In the field of online advertising, determining which web pages to place advertisements can be an important decision. It can be desirable to place advertisements on a web page that a specific target market frequently visits, or on a web page that is related to the marketed product. It can also be desirable to place advertisements on a search results page corresponding to particular search query. Conventionally, advertisers can bid on search queries submitted by users of a search engine in order display their advertisements on the corresponding search results page.
An advertiser may want to associate as many search terms and variations of those search terms as possible to their advertisements. Such search terms may include abbreviated terms that may refer to one or more expanded phrases. When bidding on particular abbreviated terms, an advertiser may desire to invest in only on those abbreviated terms that will lead to search results that are related to the advertised product or service. Conventionally, advertisers have to manually select which abbreviated terms correspond to search results of their related product or service. Accordingly, it may be desirable to provide a more precise way in which advertisers can determine if certain abbreviated terms produce desired search results.
A system and method are disclosed for creating a database of expansion phrases for abbreviated terms. In an embodiment, an abbreviated term is submitted and results sets corresponding to the abbreviated term submitted are received. The results set can comprise at least one search result. One or more possible expansion phrases can be generated from the result set. At least one expansion phrase can be selected from the possible expansion phrases based on filter rules. The selected expansion phrases may be ranked according to a ranking algorithm and associated with the corresponding abbreviated term.
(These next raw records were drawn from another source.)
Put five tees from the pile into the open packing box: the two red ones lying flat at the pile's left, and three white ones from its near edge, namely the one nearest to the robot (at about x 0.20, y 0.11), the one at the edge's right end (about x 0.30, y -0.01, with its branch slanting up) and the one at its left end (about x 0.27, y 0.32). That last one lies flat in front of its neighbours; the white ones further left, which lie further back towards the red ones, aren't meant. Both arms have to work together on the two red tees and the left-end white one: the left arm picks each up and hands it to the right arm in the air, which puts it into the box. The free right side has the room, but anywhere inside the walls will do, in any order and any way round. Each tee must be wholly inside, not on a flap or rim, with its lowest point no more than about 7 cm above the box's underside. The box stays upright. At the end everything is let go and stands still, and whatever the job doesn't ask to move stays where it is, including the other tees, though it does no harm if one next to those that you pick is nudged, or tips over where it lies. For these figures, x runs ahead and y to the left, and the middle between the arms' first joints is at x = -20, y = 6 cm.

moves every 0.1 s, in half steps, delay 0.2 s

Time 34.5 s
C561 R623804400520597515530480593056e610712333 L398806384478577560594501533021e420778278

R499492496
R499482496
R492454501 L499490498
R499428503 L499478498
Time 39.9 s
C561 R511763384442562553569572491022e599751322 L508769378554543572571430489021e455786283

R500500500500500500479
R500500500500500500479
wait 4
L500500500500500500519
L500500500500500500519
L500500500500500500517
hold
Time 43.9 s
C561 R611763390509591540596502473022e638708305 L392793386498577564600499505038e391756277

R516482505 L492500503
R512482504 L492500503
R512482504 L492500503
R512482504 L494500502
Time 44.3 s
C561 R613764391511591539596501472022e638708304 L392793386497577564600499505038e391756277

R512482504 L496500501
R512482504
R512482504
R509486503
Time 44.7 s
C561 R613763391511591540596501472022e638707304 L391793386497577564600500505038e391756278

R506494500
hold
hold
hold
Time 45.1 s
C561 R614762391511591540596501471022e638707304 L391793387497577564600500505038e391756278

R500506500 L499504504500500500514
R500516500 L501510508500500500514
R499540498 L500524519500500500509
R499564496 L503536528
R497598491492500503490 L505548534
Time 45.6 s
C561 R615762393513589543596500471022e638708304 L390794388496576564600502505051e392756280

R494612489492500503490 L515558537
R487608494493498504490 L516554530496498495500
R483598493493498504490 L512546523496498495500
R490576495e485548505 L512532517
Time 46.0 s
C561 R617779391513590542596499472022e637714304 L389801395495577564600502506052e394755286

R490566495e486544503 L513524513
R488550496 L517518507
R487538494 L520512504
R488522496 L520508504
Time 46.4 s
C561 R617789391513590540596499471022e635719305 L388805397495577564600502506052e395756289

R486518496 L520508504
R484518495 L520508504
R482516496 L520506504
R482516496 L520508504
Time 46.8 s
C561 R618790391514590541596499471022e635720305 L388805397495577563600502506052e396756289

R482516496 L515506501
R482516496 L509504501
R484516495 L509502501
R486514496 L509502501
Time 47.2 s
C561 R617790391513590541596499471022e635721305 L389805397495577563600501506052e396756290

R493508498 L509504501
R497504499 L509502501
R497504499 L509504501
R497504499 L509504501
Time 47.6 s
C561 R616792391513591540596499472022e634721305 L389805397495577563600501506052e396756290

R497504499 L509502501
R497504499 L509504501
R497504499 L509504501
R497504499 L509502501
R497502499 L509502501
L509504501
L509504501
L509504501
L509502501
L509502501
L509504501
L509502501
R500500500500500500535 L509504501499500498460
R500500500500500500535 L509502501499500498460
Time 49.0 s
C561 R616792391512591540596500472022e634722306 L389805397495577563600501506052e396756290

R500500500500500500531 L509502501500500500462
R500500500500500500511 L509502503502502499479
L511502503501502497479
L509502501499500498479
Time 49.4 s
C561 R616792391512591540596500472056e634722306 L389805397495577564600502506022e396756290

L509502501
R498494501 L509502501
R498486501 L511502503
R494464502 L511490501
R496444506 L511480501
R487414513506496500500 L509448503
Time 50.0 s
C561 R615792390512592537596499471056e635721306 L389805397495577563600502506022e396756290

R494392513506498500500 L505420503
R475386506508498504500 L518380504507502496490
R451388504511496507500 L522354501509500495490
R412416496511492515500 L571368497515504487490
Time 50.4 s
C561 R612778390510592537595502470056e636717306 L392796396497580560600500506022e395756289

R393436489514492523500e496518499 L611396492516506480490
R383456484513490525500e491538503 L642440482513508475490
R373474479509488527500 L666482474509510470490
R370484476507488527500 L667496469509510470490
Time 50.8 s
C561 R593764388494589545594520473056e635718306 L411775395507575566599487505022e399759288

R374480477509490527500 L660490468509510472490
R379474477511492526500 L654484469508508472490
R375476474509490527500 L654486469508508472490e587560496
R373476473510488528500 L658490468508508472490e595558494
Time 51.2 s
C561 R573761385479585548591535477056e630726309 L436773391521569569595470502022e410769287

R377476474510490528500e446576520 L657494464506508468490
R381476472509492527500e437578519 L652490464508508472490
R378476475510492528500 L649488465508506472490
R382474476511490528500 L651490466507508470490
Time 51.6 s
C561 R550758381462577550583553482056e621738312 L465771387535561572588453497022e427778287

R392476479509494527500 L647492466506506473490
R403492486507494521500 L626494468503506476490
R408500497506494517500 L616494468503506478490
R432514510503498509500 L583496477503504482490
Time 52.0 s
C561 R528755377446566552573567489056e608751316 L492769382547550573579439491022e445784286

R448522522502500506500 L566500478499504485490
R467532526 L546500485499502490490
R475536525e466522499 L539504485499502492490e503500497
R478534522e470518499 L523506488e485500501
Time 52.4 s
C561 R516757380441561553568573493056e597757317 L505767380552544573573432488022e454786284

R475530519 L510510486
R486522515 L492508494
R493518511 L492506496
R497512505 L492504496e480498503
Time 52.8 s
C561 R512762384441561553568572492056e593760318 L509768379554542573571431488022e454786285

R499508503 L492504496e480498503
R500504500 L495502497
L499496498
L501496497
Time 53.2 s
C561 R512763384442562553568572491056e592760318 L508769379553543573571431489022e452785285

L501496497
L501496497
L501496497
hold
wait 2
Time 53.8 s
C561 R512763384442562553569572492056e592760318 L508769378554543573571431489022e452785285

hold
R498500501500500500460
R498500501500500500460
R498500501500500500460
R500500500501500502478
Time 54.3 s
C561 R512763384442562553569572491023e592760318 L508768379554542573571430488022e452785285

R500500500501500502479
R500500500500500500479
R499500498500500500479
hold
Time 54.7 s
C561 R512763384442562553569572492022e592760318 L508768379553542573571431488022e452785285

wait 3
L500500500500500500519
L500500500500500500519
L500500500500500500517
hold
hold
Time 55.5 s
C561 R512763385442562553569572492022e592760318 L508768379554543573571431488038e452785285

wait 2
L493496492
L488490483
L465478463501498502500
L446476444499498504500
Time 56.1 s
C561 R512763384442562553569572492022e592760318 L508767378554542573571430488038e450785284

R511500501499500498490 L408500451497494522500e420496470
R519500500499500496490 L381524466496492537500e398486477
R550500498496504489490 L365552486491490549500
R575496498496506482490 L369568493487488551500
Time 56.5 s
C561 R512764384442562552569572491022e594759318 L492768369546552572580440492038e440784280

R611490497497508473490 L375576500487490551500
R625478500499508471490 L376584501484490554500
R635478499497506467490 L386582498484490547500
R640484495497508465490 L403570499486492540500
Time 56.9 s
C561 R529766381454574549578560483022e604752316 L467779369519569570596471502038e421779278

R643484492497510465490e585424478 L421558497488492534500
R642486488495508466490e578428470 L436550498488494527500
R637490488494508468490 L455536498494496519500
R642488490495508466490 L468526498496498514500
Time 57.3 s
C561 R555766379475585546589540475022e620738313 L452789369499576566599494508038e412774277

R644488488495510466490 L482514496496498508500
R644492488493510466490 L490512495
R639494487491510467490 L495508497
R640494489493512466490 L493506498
This Summary is provided to introduce a selection of concepts in a simplified form that are further described below in the Detailed Description. This Summary is not intended to identify key features or essential features of the claimed subject matter, nor is it intended to be used as an aid in determining the scope of the claimed subject matter.
The invention introduces a system and method for creating a database of expansion phrases for abbreviated terms. Such a database can be helpful for determining the most common expansions of abbreviated terms. In an embodiment, the method can submit an abbreviated term and receive a corresponding results set. One or more possible expansion phrases can be generated from the results set, and expansion phrases can be selected from possible expansion phrases using one or more filter rules. The selected expansion phrases can be ranked, associated with the abbreviated term, and stored in a database.
Search engine 104, query log database 106, abbreviation deduction manager 108, context-based similarity system 118, and third party source 120 can be a server including a workstation running the Microsoft Windows®, MacOS™, Unix, Linux, Xenix, IBM AIX™, Hewlett-Packard UX™, Novell Netware™, Sun Microsystems Solaris™, OS/2™, BeOS™, Mach, Apache, OpenStep™ or other operating system or platform. As shown in
Client 102 can include a communication interface. The communication interface may be an interface that can allow the client to be directly connected to any other client, server, or device or allows the client 102 to be connected to a client, server, or device over network 122. Network 122 can include, for example, a local area network (LAN), a wide area network (WAN), or the Internet. In an embodiment, the client 102 can be connected to another client, device, or server via a wireless interface.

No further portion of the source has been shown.